Although overtime hours can allow employers to squeeze extra productivity out of employees, an abundance of extra time on the job ends up being costly and like in the scenarios described in the viral Reddit post, certain companies choose not to allow any overtime in an effort to save money.

No matter the consequences.

Headset left on desk
Headset left on desk. Members of Reddit's r/MaliciousCompliance forum showed support for one employee who followed their employer's strict overtime policy to a tee. PeopleImages/iStock / Getty Images Plus

Throughout the comment section of the viral post, Redditors were dumbfounded by the original poster's employer and made their disdain for no its no overtime policy abundantly clear.

"Ah yes, if you reduce hours, the workload automatically matches the amount of hours worked," Redditor u/greybruce1980 quipped sarcastically in the post's top comment, which has received nearly 4,000 upvotes.

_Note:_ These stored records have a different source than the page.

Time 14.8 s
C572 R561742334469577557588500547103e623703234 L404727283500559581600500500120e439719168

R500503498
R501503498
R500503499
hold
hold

"If you want to reduce individual hours, you have to hire additional staff," Redditor u/Zuberii responded, receiving more than 1,300 upvotes. "That's the step they tend to forget."

"Well yeah, but then you need to pay for additional staff," Redditor u/Pesto_Nightmare chimed in. "Can't have that."

In a separate comment, Redditor u/NoMoLerking took issue with the idea of overarching policies that provide little leeway for what happens in real life.

"'No exceptions! Ever!' is by far the stupidest policy, no matter what we're talking about," they wrote. "Because there are always exceptions."

"Management stupidity is generally monumental," Redditor u/JumpingSpider97 chimed in.

Newsweek reached out to u/tbross11 for comment.